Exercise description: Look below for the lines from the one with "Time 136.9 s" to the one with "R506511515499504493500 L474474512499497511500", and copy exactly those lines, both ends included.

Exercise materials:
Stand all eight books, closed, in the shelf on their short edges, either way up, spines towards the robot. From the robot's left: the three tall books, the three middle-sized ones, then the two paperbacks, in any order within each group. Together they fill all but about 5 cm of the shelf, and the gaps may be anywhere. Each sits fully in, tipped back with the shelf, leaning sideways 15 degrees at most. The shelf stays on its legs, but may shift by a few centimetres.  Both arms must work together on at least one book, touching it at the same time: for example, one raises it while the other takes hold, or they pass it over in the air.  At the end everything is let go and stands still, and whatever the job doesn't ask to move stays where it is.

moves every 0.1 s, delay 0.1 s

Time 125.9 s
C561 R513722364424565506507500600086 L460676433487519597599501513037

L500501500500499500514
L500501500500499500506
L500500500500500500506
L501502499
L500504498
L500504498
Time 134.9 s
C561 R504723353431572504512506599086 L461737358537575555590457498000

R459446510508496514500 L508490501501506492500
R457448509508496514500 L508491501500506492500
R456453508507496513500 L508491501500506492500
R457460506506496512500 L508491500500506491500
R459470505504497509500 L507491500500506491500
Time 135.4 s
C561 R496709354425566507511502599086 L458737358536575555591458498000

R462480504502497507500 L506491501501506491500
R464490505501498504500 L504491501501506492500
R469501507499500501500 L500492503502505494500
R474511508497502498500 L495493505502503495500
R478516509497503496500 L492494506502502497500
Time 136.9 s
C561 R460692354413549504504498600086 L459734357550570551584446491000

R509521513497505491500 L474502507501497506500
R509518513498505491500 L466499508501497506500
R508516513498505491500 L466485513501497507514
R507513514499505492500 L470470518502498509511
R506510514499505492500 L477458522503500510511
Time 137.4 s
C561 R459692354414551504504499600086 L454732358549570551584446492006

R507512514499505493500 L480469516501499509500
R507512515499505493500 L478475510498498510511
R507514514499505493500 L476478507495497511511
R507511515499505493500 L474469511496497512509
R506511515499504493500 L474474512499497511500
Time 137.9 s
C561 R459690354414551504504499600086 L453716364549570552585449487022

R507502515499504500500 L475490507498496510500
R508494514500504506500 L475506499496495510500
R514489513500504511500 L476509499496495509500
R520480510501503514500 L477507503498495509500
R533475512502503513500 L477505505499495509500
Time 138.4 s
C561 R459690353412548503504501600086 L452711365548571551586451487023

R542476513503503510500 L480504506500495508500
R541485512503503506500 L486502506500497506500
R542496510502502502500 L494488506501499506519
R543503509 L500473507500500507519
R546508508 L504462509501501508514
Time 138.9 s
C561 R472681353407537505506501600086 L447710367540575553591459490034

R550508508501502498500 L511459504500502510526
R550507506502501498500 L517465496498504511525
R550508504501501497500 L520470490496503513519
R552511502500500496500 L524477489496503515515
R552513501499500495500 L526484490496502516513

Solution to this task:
Time 136.9 s
C561 R460692354413549504504498600086 L459734357550570551584446491000

R509521513497505491500 L474502507501497506500
R509518513498505491500 L466499508501497506500
R508516513498505491500 L466485513501497507514
R507513514499505492500 L470470518502498509511
R506510514499505492500 L477458522503500510511
Time 137.4 s
C561 R459692354414551504504499600086 L454732358549570551584446492006

R507512514499505493500 L480469516501499509500
R507512515499505493500 L478475510498498510511
R507514514499505493500 L476478507495497511511
R507511515499505493500 L474469511496497512509
R506511515499504493500 L474474512499497511500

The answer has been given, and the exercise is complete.